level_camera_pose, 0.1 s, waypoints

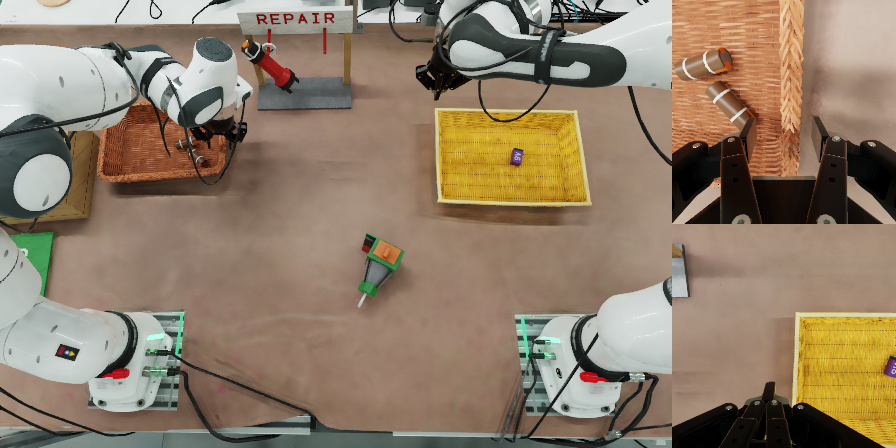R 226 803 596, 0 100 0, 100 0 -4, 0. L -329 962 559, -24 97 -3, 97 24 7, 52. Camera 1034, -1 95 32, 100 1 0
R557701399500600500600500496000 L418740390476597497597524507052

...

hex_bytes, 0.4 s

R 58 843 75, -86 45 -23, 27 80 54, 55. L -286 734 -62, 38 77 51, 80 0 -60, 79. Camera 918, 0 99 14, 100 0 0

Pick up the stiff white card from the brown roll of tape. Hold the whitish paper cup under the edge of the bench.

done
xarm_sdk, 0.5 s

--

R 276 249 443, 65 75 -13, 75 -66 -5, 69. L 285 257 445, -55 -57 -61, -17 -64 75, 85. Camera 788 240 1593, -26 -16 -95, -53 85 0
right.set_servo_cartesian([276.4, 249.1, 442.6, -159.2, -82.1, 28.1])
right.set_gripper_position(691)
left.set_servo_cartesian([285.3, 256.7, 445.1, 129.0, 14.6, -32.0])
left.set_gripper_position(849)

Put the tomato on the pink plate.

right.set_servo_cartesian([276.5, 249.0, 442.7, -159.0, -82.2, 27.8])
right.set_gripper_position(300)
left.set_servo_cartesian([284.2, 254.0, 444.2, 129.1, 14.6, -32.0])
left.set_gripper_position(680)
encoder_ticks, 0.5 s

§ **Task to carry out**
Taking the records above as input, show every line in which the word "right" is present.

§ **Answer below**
right.set_servo_cartesian([276.4, 249.1, 442.6, -159.2, -82.1, 28.1])
right.set_gripper_position(691)
right.set_servo_cartesian([276.5, 249.0, 442.7, -159.0, -82.2, 27.8])
right.set_gripper_position(300)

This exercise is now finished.